To do this, you need to create a yaml spec file. You can use the contents of the specification block in the execute job service query and save it in a yaml file.

For this case, a file called snowpark_dbt_spec.yaml was created in the root folder of the repository:

ℹ️
As you can see, you can use different spec files for different jobs (e.g. one for dbt runs and one for dbt tests, or different specs for different run frequencies).

Then all you need to do is run the following command:

snow spcs service execute-job \\
    dbt_snowpark_db.jaffle_shop_snowpark.dbt_snowpark_job \\
    --compute-pool DBT_SNOWPARK_COMPUTE_POOL \\
    --spec-path snowpark_dbt_spec.yaml \\
    --role DBT_SNOWPARK_ROLE \\
    --connection <YOUR_CONNECTION>

And you can do the cleanup as well:

snow spcs service drop \\
    dbt_snowpark_db.jaffle_shop_snowpark.dbt_snowpark_job \\
    --role DBT_SNOWPARK_ROLE \\
    --connection <YOUR_CONNECTION>

Conclusion

In this tutorial, we covered how to set up a sample dbt project, run it locally, containerise it and run it in Snowpark. We finish off with scheduling a job, logging, and alerting in case of failures.

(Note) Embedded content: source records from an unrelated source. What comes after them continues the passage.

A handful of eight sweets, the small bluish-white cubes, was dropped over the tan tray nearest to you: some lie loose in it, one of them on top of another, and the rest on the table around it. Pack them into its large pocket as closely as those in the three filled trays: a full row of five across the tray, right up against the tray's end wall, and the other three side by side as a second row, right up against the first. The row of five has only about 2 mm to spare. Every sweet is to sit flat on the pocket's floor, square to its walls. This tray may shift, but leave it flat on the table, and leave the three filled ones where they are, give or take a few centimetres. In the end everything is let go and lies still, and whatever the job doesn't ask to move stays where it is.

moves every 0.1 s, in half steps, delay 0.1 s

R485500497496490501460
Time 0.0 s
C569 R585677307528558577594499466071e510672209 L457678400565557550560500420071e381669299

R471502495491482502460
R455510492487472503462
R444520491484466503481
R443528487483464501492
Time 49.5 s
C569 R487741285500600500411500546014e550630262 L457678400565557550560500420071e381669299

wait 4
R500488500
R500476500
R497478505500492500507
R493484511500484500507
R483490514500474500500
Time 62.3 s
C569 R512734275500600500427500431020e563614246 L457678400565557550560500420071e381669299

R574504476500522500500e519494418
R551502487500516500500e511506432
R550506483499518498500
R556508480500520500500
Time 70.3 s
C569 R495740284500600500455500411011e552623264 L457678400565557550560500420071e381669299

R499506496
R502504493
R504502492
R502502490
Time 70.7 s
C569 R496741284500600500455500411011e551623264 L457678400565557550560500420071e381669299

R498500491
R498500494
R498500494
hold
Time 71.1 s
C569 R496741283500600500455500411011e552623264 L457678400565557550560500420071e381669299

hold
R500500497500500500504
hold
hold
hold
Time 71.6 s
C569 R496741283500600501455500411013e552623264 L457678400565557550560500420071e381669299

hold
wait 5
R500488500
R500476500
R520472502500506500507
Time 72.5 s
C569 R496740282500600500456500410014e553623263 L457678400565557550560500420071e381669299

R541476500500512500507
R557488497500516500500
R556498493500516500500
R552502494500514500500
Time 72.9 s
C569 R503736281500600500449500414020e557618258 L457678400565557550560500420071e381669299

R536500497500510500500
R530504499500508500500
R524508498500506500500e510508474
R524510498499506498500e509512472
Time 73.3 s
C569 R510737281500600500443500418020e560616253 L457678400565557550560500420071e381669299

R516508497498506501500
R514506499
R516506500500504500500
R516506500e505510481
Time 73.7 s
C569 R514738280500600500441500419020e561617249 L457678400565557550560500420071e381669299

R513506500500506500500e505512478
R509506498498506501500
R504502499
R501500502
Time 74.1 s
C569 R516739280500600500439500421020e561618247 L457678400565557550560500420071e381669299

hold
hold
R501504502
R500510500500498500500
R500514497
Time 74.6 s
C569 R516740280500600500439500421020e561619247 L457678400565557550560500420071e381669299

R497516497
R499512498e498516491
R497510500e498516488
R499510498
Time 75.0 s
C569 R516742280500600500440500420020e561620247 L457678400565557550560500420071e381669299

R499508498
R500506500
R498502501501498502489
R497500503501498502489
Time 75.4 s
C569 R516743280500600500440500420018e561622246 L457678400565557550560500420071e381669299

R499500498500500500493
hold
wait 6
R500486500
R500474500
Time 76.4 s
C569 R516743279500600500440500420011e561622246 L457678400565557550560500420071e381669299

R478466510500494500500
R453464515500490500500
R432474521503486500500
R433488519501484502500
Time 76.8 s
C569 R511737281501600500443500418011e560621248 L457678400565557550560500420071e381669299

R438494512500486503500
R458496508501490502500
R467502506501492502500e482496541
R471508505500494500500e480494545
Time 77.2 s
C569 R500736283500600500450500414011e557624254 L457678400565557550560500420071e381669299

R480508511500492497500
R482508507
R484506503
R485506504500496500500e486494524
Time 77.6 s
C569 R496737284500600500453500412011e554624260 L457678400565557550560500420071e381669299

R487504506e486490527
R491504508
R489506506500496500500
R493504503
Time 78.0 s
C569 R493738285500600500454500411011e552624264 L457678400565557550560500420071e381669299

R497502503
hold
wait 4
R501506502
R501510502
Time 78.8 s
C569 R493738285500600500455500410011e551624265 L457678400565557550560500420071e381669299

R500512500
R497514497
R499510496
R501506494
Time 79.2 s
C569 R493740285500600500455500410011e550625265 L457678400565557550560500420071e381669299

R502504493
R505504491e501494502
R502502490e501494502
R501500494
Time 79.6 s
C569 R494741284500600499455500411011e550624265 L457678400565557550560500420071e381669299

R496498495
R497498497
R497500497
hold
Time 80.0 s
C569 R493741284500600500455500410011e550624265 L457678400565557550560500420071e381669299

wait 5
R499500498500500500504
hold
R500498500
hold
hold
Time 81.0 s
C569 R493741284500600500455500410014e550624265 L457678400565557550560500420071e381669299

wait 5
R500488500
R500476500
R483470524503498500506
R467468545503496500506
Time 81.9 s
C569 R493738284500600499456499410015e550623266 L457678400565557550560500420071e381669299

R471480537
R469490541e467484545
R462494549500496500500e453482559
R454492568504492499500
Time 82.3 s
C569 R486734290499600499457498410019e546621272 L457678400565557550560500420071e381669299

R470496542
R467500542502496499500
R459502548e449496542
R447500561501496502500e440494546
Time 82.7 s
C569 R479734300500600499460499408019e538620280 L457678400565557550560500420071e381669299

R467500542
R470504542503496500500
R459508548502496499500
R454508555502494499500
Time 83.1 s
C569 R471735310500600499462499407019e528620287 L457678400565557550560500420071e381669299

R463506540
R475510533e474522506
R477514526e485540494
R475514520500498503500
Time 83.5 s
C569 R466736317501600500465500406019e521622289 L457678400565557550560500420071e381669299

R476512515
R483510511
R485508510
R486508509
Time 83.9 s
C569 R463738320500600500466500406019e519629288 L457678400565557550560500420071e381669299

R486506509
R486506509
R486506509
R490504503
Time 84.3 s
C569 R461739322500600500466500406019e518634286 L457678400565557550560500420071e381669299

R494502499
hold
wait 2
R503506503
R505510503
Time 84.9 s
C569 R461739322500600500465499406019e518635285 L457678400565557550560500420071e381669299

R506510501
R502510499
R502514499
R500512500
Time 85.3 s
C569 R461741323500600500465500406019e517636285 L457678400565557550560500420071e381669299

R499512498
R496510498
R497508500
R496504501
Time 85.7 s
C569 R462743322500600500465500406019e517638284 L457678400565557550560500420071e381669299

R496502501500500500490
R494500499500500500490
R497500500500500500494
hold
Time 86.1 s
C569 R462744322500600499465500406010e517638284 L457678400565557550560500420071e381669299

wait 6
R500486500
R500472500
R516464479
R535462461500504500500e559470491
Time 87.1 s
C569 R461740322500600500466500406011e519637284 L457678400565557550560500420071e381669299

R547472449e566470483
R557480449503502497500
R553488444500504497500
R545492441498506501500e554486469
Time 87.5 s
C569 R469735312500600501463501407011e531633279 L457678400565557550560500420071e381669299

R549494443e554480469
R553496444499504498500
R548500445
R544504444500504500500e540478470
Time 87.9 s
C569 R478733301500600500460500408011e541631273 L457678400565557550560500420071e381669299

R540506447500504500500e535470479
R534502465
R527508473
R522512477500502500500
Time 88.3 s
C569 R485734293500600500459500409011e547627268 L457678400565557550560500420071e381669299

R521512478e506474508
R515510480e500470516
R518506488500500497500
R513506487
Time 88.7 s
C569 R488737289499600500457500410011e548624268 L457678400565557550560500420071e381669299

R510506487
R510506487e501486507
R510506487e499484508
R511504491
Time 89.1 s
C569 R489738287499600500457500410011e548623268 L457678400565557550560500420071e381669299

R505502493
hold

A lot more could be done to improve the setup! An idea is to take the concept of Snowflake as a single solution even further is to leverage the native Streamlit Apps to generate operational dashboards, cost monitoring, and even serving HTML content such as dbt docs and elementary report.

Since Snowpark is also still relatively new, the whole ecosystem around it is still not fully developed, which might be limiting in some ways. For example, you still cannot use Infrastructure-as-Code to create Snowpark resources like Compute Pools or Image Registries (though Terraform is currently working on it, so we can count on it soon).

We hope this is useful, and if you have nice Snowpark tips, let us know so we can include them in the article!